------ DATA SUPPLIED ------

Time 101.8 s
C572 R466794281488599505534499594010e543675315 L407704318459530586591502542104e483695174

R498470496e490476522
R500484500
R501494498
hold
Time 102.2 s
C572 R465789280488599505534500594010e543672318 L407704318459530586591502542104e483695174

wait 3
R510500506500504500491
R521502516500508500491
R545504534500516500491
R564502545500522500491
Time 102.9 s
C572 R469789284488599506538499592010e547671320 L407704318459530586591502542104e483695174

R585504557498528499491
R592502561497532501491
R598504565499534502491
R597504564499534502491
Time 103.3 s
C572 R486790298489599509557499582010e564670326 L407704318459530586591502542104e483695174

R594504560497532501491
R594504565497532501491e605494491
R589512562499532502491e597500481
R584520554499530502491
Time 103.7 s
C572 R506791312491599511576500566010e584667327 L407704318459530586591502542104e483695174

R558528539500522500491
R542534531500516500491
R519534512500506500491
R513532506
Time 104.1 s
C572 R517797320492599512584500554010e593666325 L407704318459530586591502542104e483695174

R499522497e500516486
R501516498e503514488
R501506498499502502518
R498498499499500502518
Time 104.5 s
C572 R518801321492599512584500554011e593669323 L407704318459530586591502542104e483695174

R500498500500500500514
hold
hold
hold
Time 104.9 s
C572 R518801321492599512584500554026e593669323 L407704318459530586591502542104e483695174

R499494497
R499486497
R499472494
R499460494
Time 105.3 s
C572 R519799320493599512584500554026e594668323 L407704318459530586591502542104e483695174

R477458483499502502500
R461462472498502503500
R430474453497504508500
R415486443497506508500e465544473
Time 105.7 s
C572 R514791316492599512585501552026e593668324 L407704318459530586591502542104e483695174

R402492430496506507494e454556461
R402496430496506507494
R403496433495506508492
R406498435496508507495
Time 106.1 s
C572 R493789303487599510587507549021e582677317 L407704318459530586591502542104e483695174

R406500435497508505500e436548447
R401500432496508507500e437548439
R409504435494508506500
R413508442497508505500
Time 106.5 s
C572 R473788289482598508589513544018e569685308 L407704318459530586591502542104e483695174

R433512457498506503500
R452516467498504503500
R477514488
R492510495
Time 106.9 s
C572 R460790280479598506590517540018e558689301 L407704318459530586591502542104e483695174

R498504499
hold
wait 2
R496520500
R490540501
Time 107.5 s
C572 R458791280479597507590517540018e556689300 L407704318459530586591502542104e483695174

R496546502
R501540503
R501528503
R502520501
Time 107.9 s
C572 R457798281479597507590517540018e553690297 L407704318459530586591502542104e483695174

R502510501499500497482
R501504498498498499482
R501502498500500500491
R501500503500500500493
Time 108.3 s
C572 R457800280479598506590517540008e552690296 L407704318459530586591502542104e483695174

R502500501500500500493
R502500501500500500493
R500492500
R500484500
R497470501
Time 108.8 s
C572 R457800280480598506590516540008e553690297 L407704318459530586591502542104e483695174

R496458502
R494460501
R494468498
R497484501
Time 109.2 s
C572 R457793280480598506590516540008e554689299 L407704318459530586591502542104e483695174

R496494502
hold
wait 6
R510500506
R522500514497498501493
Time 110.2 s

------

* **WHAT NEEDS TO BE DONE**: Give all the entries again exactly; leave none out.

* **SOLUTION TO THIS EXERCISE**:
Time 101.8 s
C572 R466794281488599505534499594010e543675315 L407704318459530586591502542104e483695174

R498470496e490476522
R500484500
R501494498
hold
Time 102.2 s
C572 R465789280488599505534500594010e543672318 L407704318459530586591502542104e483695174

wait 3
R510500506500504500491
R521502516500508500491
R545504534500516500491
R564502545500522500491
Time 102.9 s
C572 R469789284488599506538499592010e547671320 L407704318459530586591502542104e483695174

R585504557498528499491
R592502561497532501491
R598504565499534502491
R597504564499534502491
Time 103.3 s
C572 R486790298489599509557499582010e564670326 L407704318459530586591502542104e483695174

R594504560497532501491
R594504565497532501491e605494491
R589512562499532502491e597500481
R584520554499530502491
Time 103.7 s
C572 R506791312491599511576500566010e584667327 L407704318459530586591502542104e483695174

R558528539500522500491
R542534531500516500491
R519534512500506500491
R513532506
Time 104.1 s
C572 R517797320492599512584500554010e593666325 L407704318459530586591502542104e483695174

R499522497e500516486
R501516498e503514488
R501506498499502502518
R498498499499500502518
Time 104.5 s
C572 R518801321492599512584500554011e593669323 L407704318459530586591502542104e483695174

R500498500500500500514
hold
hold
hold
Time 104.9 s
C572 R518801321492599512584500554026e593669323 L407704318459530586591502542104e483695174

R499494497
R499486497
R499472494
R499460494
Time 105.3 s
C572 R519799320493599512584500554026e594668323 L407704318459530586591502542104e483695174

R477458483499502502500
R461462472498502503500
R430474453497504508500
R415486443497506508500e465544473
Time 105.7 s
C572 R514791316492599512585501552026e593668324 L407704318459530586591502542104e483695174

R402492430496506507494e454556461
R402496430496506507494
R403496433495506508492
R406498435496508507495
Time 106.1 s
C572 R493789303487599510587507549021e582677317 L407704318459530586591502542104e483695174

R406500435497508505500e436548447
R401500432496508507500e437548439
R409504435494508506500
R413508442497508505500
Time 106.5 s
C572 R473788289482598508589513544018e569685308 L407704318459530586591502542104e483695174

R433512457498506503500
R452516467498504503500
R477514488
R492510495
Time 106.9 s
C572 R460790280479598506590517540018e558689301 L407704318459530586591502542104e483695174

R498504499
hold
wait 2
R496520500
R490540501
Time 107.5 s
C572 R458791280479597507590517540018e556689300 L407704318459530586591502542104e483695174

R496546502
R501540503
R501528503
R502520501
Time 107.9 s
C572 R457798281479597507590517540018e553690297 L407704318459530586591502542104e483695174

R502510501499500497482
R501504498498498499482
R501502498500500500491
R501500503500500500493
Time 108.3 s
C572 R457800280479598506590517540008e552690296 L407704318459530586591502542104e483695174

R502500501500500500493
R502500501500500500493
R500492500
R500484500
R497470501
Time 108.8 s
C572 R457800280480598506590516540008e553690297 L407704318459530586591502542104e483695174

R496458502
R494460501
R494468498
R497484501
Time 109.2 s
C572 R457793280480598506590516540008e554689299 L407704318459530586591502542104e483695174

R496494502
hold
wait 6
R510500506
R522500514497498501493
Time 110.2 s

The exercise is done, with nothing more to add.